A new 3B parameter model uses a novel “analyze-then-parse” approach to master complex layouts with pixel-level precision.
- Universal Understanding: Dolphin-v2 is a lightweight (3B parameter) model released under the MIT license that parses PDFs, scans, and photos with pixel-level precision, recognizing 21 distinct content types including text, code, tables, and formulas.
- Novel Architecture: Utilizing a unique “analyze-then-parse” paradigm, the model first identifies layout elements and then uses heterogeneous anchor prompting to parse content in parallel, solving efficiency bottlenecks found in traditional models.
- Proven Performance: Trained on a massive dataset of 30 million samples, Dolphin achieves state-of-the-art results on complex English and Chinese documents, though it currently faces limitations with vertical text and handwriting.

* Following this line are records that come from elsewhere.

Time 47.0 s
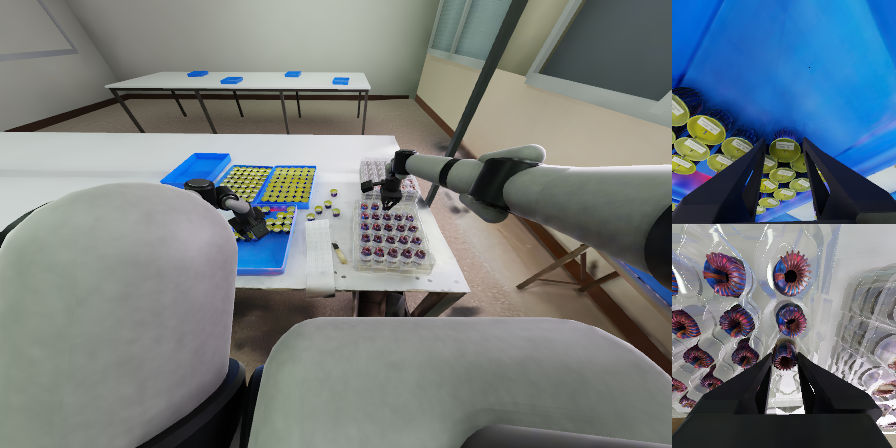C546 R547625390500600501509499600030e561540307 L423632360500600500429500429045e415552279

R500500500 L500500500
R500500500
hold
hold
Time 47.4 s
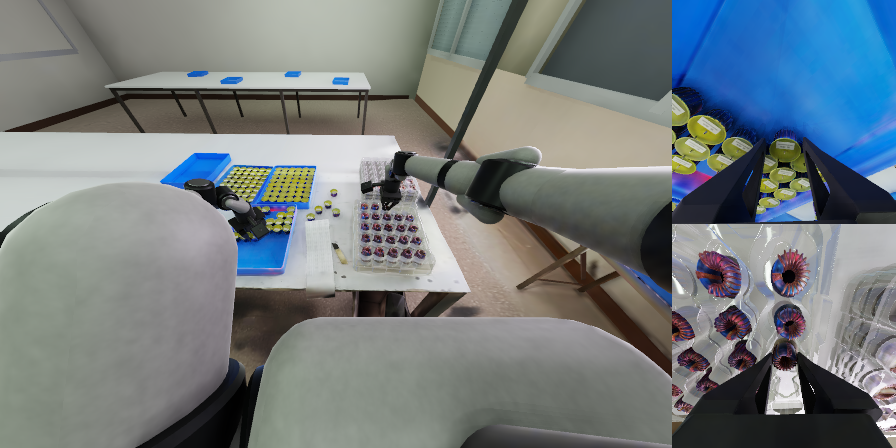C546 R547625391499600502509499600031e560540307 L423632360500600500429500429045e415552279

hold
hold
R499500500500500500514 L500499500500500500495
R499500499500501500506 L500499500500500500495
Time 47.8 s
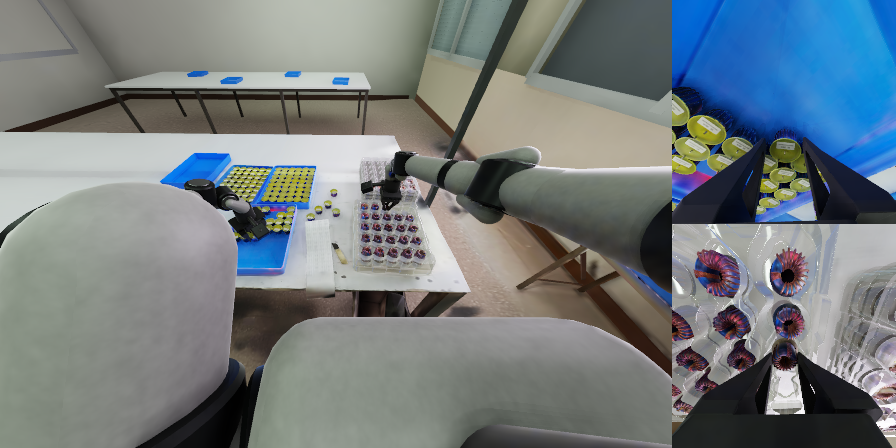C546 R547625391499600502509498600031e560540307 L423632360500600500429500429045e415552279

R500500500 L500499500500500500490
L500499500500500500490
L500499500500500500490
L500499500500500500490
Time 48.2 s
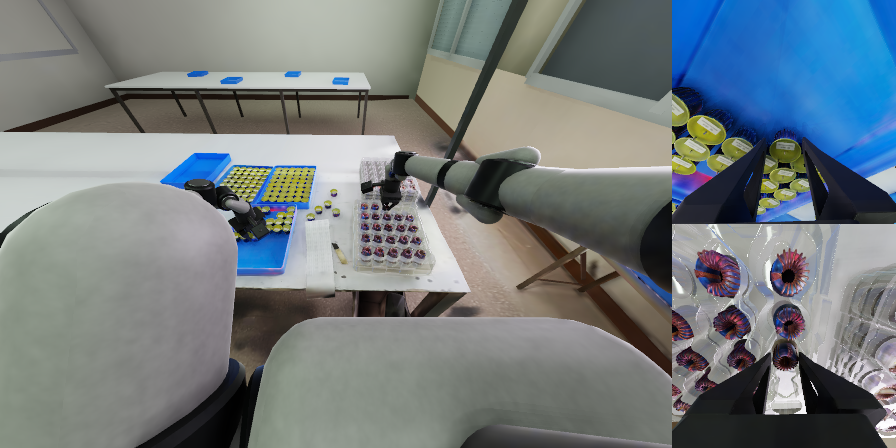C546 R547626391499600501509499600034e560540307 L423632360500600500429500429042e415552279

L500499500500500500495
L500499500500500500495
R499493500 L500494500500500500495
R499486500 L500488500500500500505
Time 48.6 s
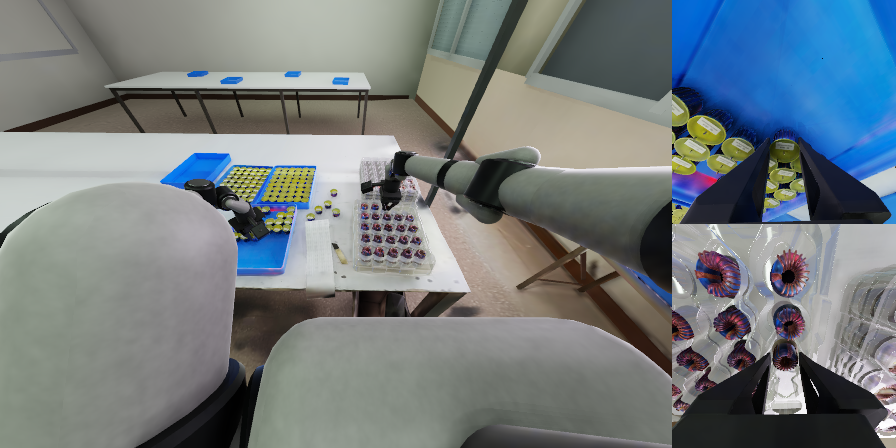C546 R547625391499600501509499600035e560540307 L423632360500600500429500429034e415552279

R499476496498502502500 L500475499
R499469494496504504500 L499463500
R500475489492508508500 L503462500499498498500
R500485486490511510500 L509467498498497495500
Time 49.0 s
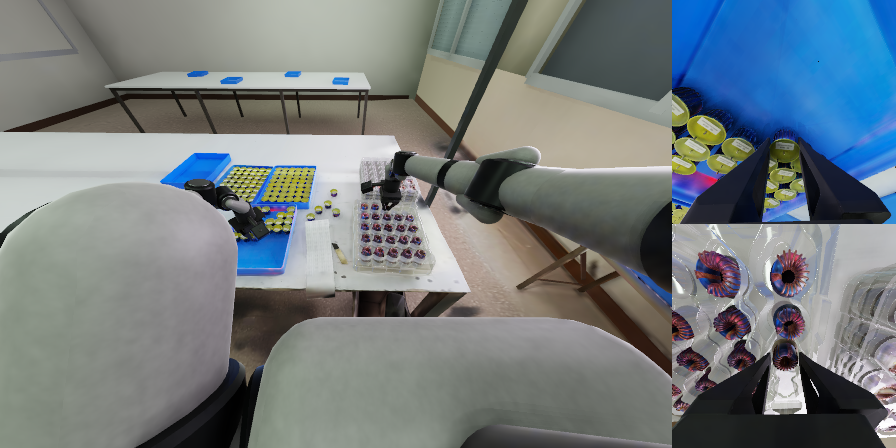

For years, the digitization of documents has faced a stubborn bottleneck: the complexity of layout. While reading a text file is simple for AI, parsing a PDF, a scanned invoice, or a photo of a textbook page is notoriously difficult. These documents are not just strings of words; they are complexly intertwined elements where paragraphs flow around images, mathematical formulas sit inside text blocks, and tables disrupt the reading flow. Current approaches have struggled here, often relying on a messy assembly of specialized “expert” models or slow autoregressive generators that lose track of the page structure. To solve this, ByteDanceOSS has released Dolphin-v2, a groundbreaking model that reimagines how machines see and understand documents.

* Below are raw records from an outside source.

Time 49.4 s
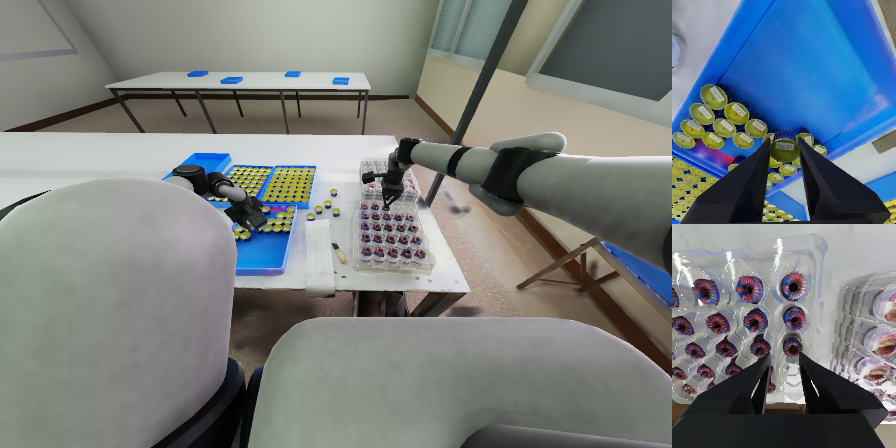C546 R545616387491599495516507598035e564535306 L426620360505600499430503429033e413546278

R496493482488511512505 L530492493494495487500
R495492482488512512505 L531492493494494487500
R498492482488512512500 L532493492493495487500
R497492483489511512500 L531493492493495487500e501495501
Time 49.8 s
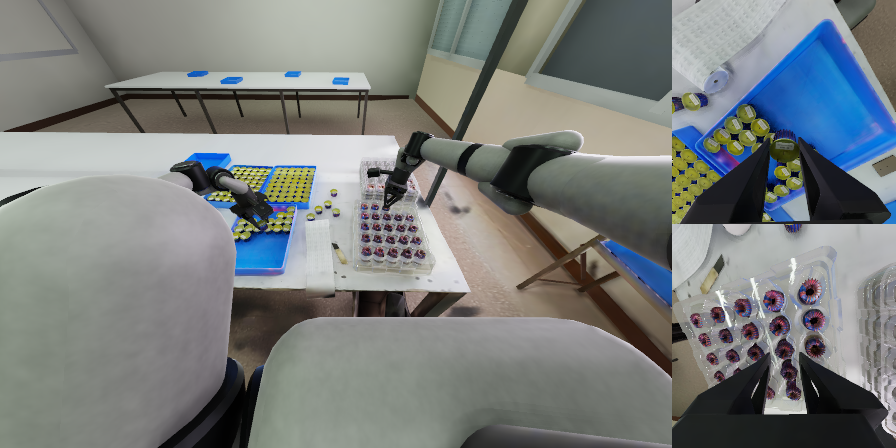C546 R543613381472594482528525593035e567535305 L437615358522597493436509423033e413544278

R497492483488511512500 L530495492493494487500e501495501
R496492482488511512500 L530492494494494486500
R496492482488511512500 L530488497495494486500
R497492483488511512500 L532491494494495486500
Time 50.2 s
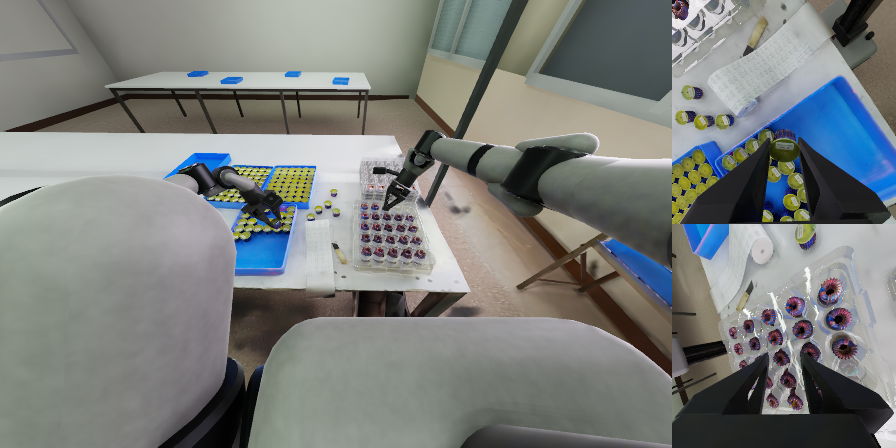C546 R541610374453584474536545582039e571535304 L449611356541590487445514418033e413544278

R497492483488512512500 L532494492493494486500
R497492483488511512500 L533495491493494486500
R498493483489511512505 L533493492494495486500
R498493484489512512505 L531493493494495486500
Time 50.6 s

The “Analyze-then-Parse” Paradigm
The core innovation behind Dolphin is its move away from trying to read everything linearly from start to finish. Instead, it employs a novel “analyze-then-parse” paradigm. This two-stage design is what allows Dolphin to balance high efficiency with high accuracy.
In the first stage, Dolphin acts as a layout analyst. It scans the document to generate a sequence of layout elements arranged in a logical reading order. Once the model understands where everything is, it moves to the second stage. Here, it utilizes heterogeneous anchor prompting. The layout elements identified in stage one serve as “anchors.” These anchors are coupled with task-specific prompts and fed back into the system, allowing Dolphin to parse the actual content—the text, numbers, and code—in parallel. By decoupling the layout analysis from the content generation, Dolphin avoids the integration overhead and structural degradation that plague other models.

Capabilities and Precision
The technical specifications of Dolphin-v2 are designed for broad accessibility and high performance. It is a 3B parameter model, making it surprisingly lightweight and efficient compared to massive large language models (LLMs). Despite its smaller size, it boasts pixel-level precision via absolute coordinate prediction. This means it doesn’t just read the text; it knows exactly where that text sits on the massive canvas of a page.
This precision allows Dolphin to distinguish between 21 different types of content, ranging from standard text paragraphs to complex tables, software code, mathematical formulas, and figures. Whether the input is a pristine digital PDF or a noisy photograph of a document, Dolphin is engineered to parse it. This versatility is powered by a massive training effort; the team constructed a large-scale dataset comprising over 30 million samples, covering multi-granularity parsing tasks to ensure the model is robust across different domains.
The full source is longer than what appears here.